0
0
MlopsHow-ToBeginner · 3 min read

How to Use KFold Cross Validation in Python with sklearn

Use KFold from sklearn.model_selection to split your data into multiple train-test sets. Loop through the splits to train and test your model on different parts of the data, which helps measure model performance more reliably.
📐

Syntax

The KFold class is initialized with parameters to control the number of splits and shuffling.

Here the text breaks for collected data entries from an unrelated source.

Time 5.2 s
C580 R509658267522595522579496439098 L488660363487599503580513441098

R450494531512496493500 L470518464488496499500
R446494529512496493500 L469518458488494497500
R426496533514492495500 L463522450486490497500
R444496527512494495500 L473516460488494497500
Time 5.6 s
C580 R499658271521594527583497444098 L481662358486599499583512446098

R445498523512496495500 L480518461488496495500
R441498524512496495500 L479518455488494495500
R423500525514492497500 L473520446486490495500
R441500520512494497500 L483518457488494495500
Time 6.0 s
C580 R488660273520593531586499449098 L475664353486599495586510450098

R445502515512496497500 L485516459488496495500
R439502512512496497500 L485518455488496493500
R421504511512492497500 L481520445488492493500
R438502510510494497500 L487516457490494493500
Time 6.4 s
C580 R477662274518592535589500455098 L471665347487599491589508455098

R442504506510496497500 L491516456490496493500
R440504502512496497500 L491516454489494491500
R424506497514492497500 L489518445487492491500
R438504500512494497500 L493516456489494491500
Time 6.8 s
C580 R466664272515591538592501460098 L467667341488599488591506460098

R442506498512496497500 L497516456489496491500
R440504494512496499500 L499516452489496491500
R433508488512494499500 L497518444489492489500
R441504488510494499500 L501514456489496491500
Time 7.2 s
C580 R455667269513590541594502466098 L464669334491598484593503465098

You then use its split() method to generate train and test indices for each fold.

  • n_splits: Number of folds (default 5).
  • shuffle: Whether to shuffle data before splitting (default False).
  • random_state: Seed for reproducible shuffling.
python
from sklearn.model_selection import KFold

kf = KFold(n_splits=5, shuffle=True, random_state=42)

for train_index, test_index in kf.split(X):
    # train_index and test_index are arrays of indices
    pass
💻

Example

This example shows how to use KFold to split data, train a simple model on each fold, and print the accuracy scores.

python
from sklearn.datasets import load_iris
from sklearn.model_selection import KFold
from sklearn.linear_model import LogisticRegression
from sklearn.metrics import accuracy_score
import numpy as np

# Load sample data
X, y = load_iris(return_X_y=True)

kf = KFold(n_splits=3, shuffle=True, random_state=1)

accuracies = []

for train_index, test_index in kf.split(X):
    X_train, X_test = X[train_index], X[test_index]
    y_train, y_test = y[train_index], y[test_index]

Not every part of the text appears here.